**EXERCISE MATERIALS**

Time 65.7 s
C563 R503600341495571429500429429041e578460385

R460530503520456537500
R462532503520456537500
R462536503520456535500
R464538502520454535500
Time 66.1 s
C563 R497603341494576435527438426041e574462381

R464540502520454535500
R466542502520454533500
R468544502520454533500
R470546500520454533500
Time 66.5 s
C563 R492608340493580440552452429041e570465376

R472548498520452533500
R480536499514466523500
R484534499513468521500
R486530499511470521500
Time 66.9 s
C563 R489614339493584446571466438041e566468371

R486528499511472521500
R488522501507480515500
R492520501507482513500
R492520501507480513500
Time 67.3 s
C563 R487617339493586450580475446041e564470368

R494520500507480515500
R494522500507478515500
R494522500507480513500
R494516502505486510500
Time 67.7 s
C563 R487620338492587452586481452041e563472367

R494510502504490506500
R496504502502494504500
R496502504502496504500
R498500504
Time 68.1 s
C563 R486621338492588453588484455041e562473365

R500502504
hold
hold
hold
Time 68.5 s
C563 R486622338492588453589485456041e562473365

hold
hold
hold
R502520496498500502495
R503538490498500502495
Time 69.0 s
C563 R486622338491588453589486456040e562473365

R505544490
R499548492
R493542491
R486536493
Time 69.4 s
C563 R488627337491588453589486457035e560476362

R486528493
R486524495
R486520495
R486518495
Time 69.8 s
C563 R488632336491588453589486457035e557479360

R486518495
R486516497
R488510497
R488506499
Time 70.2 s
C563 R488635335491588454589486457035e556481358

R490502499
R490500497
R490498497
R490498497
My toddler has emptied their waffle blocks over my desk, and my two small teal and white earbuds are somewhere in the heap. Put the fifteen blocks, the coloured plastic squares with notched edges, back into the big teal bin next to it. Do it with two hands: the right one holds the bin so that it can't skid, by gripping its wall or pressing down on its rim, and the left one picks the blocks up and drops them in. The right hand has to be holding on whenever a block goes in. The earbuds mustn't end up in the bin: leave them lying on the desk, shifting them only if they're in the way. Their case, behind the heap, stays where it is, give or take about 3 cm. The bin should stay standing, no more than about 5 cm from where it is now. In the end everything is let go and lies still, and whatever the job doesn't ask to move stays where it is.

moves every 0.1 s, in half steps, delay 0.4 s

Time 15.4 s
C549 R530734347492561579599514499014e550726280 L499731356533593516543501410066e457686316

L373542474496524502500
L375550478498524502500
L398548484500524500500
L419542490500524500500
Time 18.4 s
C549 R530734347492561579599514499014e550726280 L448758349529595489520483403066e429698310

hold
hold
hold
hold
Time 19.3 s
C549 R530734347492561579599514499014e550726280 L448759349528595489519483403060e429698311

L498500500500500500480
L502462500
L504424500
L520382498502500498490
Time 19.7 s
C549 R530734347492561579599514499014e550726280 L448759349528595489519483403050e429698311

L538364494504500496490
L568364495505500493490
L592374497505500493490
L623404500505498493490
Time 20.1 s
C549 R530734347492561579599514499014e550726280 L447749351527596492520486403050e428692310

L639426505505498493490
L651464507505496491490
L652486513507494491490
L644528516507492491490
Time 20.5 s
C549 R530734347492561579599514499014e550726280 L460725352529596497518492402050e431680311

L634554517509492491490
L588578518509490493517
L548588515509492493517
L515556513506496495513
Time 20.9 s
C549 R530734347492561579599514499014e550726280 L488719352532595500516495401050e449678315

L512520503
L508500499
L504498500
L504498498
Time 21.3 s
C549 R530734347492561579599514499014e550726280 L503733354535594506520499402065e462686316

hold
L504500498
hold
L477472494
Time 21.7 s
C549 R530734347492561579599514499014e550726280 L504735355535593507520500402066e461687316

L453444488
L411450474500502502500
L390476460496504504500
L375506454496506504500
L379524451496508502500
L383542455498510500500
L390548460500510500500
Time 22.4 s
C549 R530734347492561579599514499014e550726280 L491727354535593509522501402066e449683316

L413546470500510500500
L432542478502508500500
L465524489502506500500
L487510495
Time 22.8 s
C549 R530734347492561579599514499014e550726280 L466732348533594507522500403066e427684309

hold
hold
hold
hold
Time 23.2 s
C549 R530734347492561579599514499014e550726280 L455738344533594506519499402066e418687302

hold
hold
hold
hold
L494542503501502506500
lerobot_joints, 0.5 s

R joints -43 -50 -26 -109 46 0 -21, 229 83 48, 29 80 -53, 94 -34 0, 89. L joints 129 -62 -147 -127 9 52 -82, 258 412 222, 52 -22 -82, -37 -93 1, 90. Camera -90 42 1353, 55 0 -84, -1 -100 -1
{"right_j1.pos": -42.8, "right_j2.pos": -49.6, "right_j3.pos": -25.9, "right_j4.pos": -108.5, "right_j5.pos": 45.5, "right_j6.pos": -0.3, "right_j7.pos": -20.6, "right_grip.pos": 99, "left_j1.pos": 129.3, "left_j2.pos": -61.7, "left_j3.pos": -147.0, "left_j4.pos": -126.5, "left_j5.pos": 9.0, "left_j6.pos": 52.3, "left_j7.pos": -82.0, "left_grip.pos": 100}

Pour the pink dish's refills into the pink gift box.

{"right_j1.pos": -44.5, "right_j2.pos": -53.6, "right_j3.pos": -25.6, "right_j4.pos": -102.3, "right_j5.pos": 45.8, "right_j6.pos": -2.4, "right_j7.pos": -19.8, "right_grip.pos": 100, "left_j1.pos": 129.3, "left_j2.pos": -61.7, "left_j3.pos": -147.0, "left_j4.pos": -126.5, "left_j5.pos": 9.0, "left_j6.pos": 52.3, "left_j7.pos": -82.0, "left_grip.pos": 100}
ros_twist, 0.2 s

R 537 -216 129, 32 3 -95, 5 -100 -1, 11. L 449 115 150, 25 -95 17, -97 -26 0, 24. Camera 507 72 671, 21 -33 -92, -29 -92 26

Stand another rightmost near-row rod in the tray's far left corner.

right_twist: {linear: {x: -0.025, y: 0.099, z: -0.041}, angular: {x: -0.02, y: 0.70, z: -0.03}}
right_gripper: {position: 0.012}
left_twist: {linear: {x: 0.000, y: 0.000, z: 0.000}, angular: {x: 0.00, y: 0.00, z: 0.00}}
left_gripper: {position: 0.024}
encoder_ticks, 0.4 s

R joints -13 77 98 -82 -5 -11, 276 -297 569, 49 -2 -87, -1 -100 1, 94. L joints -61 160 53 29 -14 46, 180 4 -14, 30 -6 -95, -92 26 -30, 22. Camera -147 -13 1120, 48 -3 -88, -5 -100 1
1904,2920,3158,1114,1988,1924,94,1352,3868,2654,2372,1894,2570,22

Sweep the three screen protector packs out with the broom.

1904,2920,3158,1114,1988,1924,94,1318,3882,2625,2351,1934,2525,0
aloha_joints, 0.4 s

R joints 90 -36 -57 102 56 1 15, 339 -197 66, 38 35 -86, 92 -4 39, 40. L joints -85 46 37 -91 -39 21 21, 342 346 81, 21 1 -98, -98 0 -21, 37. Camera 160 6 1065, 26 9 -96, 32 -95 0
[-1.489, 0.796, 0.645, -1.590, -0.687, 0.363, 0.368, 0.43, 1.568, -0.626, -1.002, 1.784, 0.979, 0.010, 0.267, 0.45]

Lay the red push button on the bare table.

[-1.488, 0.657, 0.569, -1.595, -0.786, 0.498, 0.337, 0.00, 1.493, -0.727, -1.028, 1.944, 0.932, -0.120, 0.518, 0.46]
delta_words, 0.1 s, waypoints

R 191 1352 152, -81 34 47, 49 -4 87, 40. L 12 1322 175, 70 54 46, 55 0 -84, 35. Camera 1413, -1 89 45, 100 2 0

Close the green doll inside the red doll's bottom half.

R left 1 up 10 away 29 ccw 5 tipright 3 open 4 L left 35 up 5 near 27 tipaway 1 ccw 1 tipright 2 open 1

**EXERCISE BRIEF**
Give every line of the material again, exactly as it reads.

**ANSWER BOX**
Time 65.7 s
C563 R503600341495571429500429429041e578460385

R460530503520456537500
R462532503520456537500
R462536503520456535500
R464538502520454535500
Time 66.1 s
C563 R497603341494576435527438426041e574462381

R464540502520454535500
R466542502520454533500
R468544502520454533500
R470546500520454533500
Time 66.5 s
C563 R492608340493580440552452429041e570465376

R472548498520452533500
R480536499514466523500
R484534499513468521500
R486530499511470521500
Time 66.9 s
C563 R489614339493584446571466438041e566468371

R486528499511472521500
R488522501507480515500
R492520501507482513500
R492520501507480513500
Time 67.3 s
C563 R487617339493586450580475446041e564470368

R494520500507480515500
R494522500507478515500
R494522500507480513500
R494516502505486510500
Time 67.7 s
C563 R487620338492587452586481452041e563472367

R494510502504490506500
R496504502502494504500
R496502504502496504500
R498500504
Time 68.1 s
C563 R486621338492588453588484455041e562473365

R500502504
hold
hold
hold
Time 68.5 s
C563 R486622338492588453589485456041e562473365

hold
hold
hold
R502520496498500502495
R503538490498500502495
Time 69.0 s
C563 R486622338491588453589486456040e562473365

R505544490
R499548492
R493542491
R486536493
Time 69.4 s
C563 R488627337491588453589486457035e560476362

R486528493
R486524495
R486520495
R486518495
Time 69.8 s
C563 R488632336491588453589486457035e557479360

R486518495
R486516497
R488510497
R488506499
Time 70.2 s
C563 R488635335491588454589486457035e556481358

R490502499
R490500497
R490498497
R490498497
My toddler has emptied their waffle blocks over my desk, and my two small teal and white earbuds are somewhere in the heap. Put the fifteen blocks, the coloured plastic squares with notched edges, back into the big teal bin next to it. Do it with two hands: the right one holds the bin so that it can't skid, by gripping its wall or pressing down on its rim, and the left one picks the blocks up and drops them in. The right hand has to be holding on whenever a block goes in. The earbuds mustn't end up in the bin: leave them lying on the desk, shifting them only if they're in the way. Their case, behind the heap, stays where it is, give or take about 3 cm. The bin should stay standing, no more than about 5 cm from where it is now. In the end everything is let go and lies still, and whatever the job doesn't ask to move stays where it is.

moves every 0.1 s, in half steps, delay 0.4 s

Time 15.4 s
C549 R530734347492561579599514499014e550726280 L499731356533593516543501410066e457686316

L373542474496524502500
L375550478498524502500
L398548484500524500500
L419542490500524500500
Time 18.4 s
C549 R530734347492561579599514499014e550726280 L448758349529595489520483403066e429698310

hold
hold
hold
hold
Time 19.3 s
C549 R530734347492561579599514499014e550726280 L448759349528595489519483403060e429698311

L498500500500500500480
L502462500
L504424500
L520382498502500498490
Time 19.7 s
C549 R530734347492561579599514499014e550726280 L448759349528595489519483403050e429698311

L538364494504500496490
L568364495505500493490
L592374497505500493490
L623404500505498493490
Time 20.1 s
C549 R530734347492561579599514499014e550726280 L447749351527596492520486403050e428692310

L639426505505498493490
L651464507505496491490
L652486513507494491490
L644528516507492491490
Time 20.5 s
C549 R530734347492561579599514499014e550726280 L460725352529596497518492402050e431680311

L634554517509492491490
L588578518509490493517
L548588515509492493517
L515556513506496495513
Time 20.9 s
C549 R530734347492561579599514499014e550726280 L488719352532595500516495401050e449678315

L512520503
L508500499
L504498500
L504498498
Time 21.3 s
C549 R530734347492561579599514499014e550726280 L503733354535594506520499402065e462686316

hold
L504500498
hold
L477472494
Time 21.7 s
C549 R530734347492561579599514499014e550726280 L504735355535593507520500402066e461687316

L453444488
L411450474500502502500
L390476460496504504500
L375506454496506504500
L379524451496508502500
L383542455498510500500
L390548460500510500500
Time 22.4 s
C549 R530734347492561579599514499014e550726280 L491727354535593509522501402066e449683316

L413546470500510500500
L432542478502508500500
L465524489502506500500
L487510495
Time 22.8 s
C549 R530734347492561579599514499014e550726280 L466732348533594507522500403066e427684309

hold
hold
hold
hold
Time 23.2 s
C549 R530734347492561579599514499014e550726280 L455738344533594506519499402066e418687302

hold
hold
hold
hold
L494542503501502506500
lerobot_joints, 0.5 s

R joints -43 -50 -26 -109 46 0 -21, 229 83 48, 29 80 -53, 94 -34 0, 89. L joints 129 -62 -147 -127 9 52 -82, 258 412 222, 52 -22 -82, -37 -93 1, 90. Camera -90 42 1353, 55 0 -84, -1 -100 -1
{"right_j1.pos": -42.8, "right_j2.pos": -49.6, "right_j3.pos": -25.9, "right_j4.pos": -108.5, "right_j5.pos": 45.5, "right_j6.pos": -0.3, "right_j7.pos": -20.6, "right_grip.pos": 99, "left_j1.pos": 129.3, "left_j2.pos": -61.7, "left_j3.pos": -147.0, "left_j4.pos": -126.5, "left_j5.pos": 9.0, "left_j6.pos": 52.3, "left_j7.pos": -82.0, "left_grip.pos": 100}

Pour the pink dish's refills into the pink gift box.

{"right_j1.pos": -44.5, "right_j2.pos": -53.6, "right_j3.pos": -25.6, "right_j4.pos": -102.3, "right_j5.pos": 45.8, "right_j6.pos": -2.4, "right_j7.pos": -19.8, "right_grip.pos": 100, "left_j1.pos": 129.3, "left_j2.pos": -61.7, "left_j3.pos": -147.0, "left_j4.pos": -126.5, "left_j5.pos": 9.0, "left_j6.pos": 52.3, "left_j7.pos": -82.0, "left_grip.pos": 100}
ros_twist, 0.2 s

R 537 -216 129, 32 3 -95, 5 -100 -1, 11. L 449 115 150, 25 -95 17, -97 -26 0, 24. Camera 507 72 671, 21 -33 -92, -29 -92 26

Stand another rightmost near-row rod in the tray's far left corner.

right_twist: {linear: {x: -0.025, y: 0.099, z: -0.041}, angular: {x: -0.02, y: 0.70, z: -0.03}}
right_gripper: {position: 0.012}
left_twist: {linear: {x: 0.000, y: 0.000, z: 0.000}, angular: {x: 0.00, y: 0.00, z: 0.00}}
left_gripper: {position: 0.024}
encoder_ticks, 0.4 s

R joints -13 77 98 -82 -5 -11, 276 -297 569, 49 -2 -87, -1 -100 1, 94. L joints -61 160 53 29 -14 46, 180 4 -14, 30 -6 -95, -92 26 -30, 22. Camera -147 -13 1120, 48 -3 -88, -5 -100 1
1904,2920,3158,1114,1988,1924,94,1352,3868,2654,2372,1894,2570,22

Sweep the three screen protector packs out with the broom.

1904,2920,3158,1114,1988,1924,94,1318,3882,2625,2351,1934,2525,0
aloha_joints, 0.4 s

R joints 90 -36 -57 102 56 1 15, 339 -197 66, 38 35 -86, 92 -4 39, 40. L joints -85 46 37 -91 -39 21 21, 342 346 81, 21 1 -98, -98 0 -21, 37. Camera 160 6 1065, 26 9 -96, 32 -95 0
[-1.489, 0.796, 0.645, -1.590, -0.687, 0.363, 0.368, 0.43, 1.568, -0.626, -1.002, 1.784, 0.979, 0.010, 0.267, 0.45]

Lay the red push button on the bare table.

[-1.488, 0.657, 0.569, -1.595, -0.786, 0.498, 0.337, 0.00, 1.493, -0.727, -1.028, 1.944, 0.932, -0.120, 0.518, 0.46]
delta_words, 0.1 s, waypoints

R 191 1352 152, -81 34 47, 49 -4 87, 40. L 12 1322 175, 70 54 46, 55 0 -84, 35. Camera 1413, -1 89 45, 100 2 0

Close the green doll inside the red doll's bottom half.

R left 1 up 10 away 29 ccw 5 tipright 3 open 4 L left 35 up 5 near 27 tipaway 1 ccw 1 tipright 2 open 1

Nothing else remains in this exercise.